Она выбрала Улан-Батор. Дальше за этим решением следовали: невероятная ответственность плюс советская власть, плюс она – женщина, плюс она представляет искусство великого государства, а балет – предмет нашей традиционной гордости. Но зато абсолютная власть и возможность полного самостоятельного творчества. Она поставила в Улан-Баторе самые разные спектакли, одним словом, составила репертуар театра на долгие годы.

Потом мама провела много лет во Вьетнаме. Оттуда она мне привезла обезьянку. У меня в детстве и кличка была – Обезьяний брат.

Мама отсидела во Вьетнаме положенные пять лет, то есть максимальный срок, определенный советской властью для командированного за рубеж специалиста.

Вернулась. Год прожила в Москве. Вьетнамцы стали просить, чтобы маму опять к ним прислали, объясняя, что она должна довести до выпуска единственный курс молодого балетного училища. Поскольку во Вьетнаме вообще не было балета, она сама ездила по селам, отбирала для учебы мальчишек и девчонок. Ее детище – первый национальный ансамбль танца Вьетнама. Однажды в СССР проходил фестиваль вьетнамского искусства или еще что-то в этом роде, в общем, большая делегация из Вьетнама приехала в Москву. Я страшно гордился, когда толпа молодых артистов со слезами и с криками «мама» кинулась к моей маме.

С одной стороны, мама пережила взлет собственного творчества, но с другой, как я уже говорил, она потеряла темп – ее не знала публика на родине. Потом она работала в Сирии, продолжала ездить в южные страны, но работала и в Лондоне.

Я рос с пониманием: даже если мамы нет, надо убирать дом. Но как себя заставить? Я брал пепельницу и вываливал ее на пол, понимая, что приду вечером, и мне будет стыдно на эту грязь смотреть. Так я себя заставлял, чтобы в квартире все было вылизано. Молодой парень – и живет один: когда хочу, тогда приду, когда хочу, тогда встану… Когда хочу встану – не получалось, я обязан был по утрам ездить в Школу-студию МХАТ. Но тем не менее я существовал совершенно без всякого контроля.
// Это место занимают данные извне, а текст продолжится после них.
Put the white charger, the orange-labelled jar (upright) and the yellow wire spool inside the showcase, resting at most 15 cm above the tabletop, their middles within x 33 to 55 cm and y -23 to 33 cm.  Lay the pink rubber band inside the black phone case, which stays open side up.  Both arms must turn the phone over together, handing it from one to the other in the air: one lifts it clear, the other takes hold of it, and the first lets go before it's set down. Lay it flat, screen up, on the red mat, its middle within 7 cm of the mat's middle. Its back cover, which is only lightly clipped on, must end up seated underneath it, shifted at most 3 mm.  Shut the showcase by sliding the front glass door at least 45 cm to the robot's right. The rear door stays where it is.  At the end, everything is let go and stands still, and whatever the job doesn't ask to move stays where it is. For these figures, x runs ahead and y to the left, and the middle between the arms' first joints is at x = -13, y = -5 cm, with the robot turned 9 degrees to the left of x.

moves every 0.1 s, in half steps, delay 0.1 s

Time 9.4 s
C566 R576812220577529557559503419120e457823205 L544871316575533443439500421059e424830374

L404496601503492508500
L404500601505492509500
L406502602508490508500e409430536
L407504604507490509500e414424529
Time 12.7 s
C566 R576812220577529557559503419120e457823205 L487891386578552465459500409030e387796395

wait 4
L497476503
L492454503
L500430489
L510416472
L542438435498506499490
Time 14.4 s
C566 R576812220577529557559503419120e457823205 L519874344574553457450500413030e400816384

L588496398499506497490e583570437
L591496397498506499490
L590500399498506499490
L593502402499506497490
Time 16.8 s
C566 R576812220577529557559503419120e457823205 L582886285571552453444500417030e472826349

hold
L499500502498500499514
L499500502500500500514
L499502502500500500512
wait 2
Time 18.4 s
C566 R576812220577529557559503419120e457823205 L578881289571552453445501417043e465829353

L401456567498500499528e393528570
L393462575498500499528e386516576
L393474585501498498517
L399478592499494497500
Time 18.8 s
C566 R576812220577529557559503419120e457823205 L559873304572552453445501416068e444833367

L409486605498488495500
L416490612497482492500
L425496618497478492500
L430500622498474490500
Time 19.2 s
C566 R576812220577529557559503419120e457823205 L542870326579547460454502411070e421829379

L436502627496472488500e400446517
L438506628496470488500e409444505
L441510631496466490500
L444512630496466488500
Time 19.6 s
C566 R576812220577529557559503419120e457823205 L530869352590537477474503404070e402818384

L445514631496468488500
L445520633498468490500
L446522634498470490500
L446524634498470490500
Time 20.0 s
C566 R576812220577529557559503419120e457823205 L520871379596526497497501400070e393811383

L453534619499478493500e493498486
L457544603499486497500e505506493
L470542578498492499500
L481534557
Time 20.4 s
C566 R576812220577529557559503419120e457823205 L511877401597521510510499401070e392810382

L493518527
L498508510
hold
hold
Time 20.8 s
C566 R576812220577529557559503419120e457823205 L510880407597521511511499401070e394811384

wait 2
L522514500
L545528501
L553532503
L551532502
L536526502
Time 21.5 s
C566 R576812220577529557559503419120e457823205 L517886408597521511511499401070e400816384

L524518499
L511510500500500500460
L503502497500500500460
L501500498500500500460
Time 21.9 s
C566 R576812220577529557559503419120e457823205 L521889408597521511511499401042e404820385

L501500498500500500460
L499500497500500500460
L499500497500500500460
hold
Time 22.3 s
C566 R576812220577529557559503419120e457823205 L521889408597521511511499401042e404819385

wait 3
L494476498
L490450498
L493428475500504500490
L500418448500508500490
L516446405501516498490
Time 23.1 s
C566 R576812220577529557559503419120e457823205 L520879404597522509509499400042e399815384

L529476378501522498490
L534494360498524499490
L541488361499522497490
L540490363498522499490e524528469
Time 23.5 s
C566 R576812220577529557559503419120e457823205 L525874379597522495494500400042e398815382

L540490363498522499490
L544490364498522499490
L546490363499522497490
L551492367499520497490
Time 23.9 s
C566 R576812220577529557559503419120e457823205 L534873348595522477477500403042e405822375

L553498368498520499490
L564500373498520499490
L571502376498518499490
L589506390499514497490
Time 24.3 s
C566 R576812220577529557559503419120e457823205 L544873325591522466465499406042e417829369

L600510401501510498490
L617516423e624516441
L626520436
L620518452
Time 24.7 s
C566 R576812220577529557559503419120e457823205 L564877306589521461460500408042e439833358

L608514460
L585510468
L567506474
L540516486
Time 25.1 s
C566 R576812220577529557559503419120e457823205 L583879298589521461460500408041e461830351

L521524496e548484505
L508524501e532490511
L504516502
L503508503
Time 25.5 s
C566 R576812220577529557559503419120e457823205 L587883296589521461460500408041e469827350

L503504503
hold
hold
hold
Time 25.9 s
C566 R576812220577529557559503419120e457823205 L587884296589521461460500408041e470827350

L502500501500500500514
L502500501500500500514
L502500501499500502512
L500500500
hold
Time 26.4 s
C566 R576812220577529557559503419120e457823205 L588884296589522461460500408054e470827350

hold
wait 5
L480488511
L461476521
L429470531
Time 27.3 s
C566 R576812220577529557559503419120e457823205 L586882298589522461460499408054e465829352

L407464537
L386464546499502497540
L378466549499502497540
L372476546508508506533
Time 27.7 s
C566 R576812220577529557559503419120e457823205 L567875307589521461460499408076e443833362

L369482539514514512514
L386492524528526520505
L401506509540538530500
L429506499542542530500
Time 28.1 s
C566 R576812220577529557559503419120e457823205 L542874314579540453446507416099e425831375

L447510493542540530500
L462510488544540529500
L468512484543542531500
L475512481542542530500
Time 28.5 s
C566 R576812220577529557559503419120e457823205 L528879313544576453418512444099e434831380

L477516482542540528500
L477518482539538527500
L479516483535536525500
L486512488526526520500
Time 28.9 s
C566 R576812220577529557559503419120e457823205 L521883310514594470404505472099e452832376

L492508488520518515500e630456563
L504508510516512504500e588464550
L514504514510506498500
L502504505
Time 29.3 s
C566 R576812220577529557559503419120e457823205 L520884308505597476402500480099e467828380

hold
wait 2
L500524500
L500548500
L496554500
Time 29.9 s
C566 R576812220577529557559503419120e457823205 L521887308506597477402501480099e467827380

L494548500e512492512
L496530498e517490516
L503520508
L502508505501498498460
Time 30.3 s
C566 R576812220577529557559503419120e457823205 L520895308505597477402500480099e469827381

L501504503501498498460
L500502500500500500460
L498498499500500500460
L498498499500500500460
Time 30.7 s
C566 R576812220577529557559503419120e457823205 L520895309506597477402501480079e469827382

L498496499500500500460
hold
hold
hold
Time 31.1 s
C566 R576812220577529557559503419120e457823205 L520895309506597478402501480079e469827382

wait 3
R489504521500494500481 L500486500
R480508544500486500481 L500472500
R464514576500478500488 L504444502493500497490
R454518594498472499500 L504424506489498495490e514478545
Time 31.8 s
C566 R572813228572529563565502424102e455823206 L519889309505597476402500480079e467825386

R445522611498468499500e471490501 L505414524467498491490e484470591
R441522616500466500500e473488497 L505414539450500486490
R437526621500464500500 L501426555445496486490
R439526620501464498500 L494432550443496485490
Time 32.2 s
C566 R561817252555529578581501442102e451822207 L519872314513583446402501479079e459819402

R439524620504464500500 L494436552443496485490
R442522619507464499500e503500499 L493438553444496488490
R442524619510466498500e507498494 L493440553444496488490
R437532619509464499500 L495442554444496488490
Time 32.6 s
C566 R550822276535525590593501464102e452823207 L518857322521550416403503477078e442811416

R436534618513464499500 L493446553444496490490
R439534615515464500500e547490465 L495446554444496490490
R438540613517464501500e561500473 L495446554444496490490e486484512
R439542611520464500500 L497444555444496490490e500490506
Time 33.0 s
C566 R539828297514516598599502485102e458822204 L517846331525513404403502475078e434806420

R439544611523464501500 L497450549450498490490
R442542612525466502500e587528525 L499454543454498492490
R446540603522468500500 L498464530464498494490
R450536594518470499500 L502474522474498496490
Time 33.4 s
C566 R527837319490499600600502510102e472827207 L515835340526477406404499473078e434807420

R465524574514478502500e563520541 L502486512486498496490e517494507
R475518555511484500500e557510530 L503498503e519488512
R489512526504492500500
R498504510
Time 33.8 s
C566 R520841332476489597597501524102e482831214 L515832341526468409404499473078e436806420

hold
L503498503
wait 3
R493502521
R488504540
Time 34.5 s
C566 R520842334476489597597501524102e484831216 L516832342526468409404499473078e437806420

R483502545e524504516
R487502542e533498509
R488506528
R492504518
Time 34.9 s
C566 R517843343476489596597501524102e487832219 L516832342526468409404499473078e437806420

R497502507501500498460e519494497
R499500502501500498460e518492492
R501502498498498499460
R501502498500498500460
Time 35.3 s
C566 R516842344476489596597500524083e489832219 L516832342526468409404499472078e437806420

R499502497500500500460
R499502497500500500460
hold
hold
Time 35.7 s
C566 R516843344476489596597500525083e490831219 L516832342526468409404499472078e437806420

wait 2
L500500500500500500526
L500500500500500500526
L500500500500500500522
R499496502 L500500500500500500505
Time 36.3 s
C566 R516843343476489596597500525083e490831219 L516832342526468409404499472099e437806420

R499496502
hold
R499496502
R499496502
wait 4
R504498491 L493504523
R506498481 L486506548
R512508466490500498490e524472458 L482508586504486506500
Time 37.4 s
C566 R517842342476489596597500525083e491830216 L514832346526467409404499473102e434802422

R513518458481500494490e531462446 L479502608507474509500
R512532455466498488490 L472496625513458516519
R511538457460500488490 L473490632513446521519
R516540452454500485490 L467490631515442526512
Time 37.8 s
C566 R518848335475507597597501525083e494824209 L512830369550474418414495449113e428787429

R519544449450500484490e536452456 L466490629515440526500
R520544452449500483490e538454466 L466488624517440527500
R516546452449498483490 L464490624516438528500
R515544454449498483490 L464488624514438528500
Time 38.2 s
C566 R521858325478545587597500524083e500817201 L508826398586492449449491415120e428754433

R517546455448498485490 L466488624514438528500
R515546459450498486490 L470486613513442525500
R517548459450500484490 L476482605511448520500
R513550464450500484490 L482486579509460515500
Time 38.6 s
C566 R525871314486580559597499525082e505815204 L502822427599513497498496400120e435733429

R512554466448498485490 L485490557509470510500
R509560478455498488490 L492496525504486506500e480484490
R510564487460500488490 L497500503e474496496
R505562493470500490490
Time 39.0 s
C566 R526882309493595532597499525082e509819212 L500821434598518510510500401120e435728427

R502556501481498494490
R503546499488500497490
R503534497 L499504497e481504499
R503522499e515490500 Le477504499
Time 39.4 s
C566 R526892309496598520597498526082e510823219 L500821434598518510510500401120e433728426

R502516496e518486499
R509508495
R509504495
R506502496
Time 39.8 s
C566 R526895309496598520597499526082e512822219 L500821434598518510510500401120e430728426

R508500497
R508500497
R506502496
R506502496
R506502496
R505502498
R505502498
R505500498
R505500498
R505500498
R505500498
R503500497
И все же прилично учился.


Когда мама первый раз отправилась во Вьетнам, там не было нашей школы, и я попал в московский интернат, где мы с моим будущим другом Володей Зеленовым (у него родители тоже служили за рубежом, правда, были дипломатами), оказывается, жили в одной комнате, но с разницей в два года, зато учились у одного педагога. Когда мы это выяснили, причем в Нью-Йорке, то оказались просто в шоке.

* * *

Родители как-то очень интеллигентно развелись. Без выяснений отношений. Папа к нам приходил, мама легко меня отпускала к нему. Я прекрасно знал свою бабушку, папину маму, знал всех папиных сестер. Папа был единственным мальчиком у родителей, остальные все девчонки. Всего четыре сестры: Оля, Надя, Нина, Мария. Когда мама уезжала, я нередко прибегал к отцу в мастерскую на Фрунзенскую набережную, чтобы перекусить. Он с удовольствием меня кормил.

Профессия отца, а он был художником, меня почему-то совсем не привлекала. Хотя мне нравилось рисовать, и художественный зуд в моей руке жил довольно долго. Где мои детские рисунки, я не знаю. Мама их сохраняла, но после ее смерти я не заходил в ее дом. Люда, моя жена, все мамины вещи сложила в чемоданы, может, и рисунки там лежат? Там же, наверное, половина моего «архива», который берегла мама, – это записи лекций, программы первых спектаклей, но рисунков, наверное, больше, нежели записей. Я даже ходил в изобразительный кружок.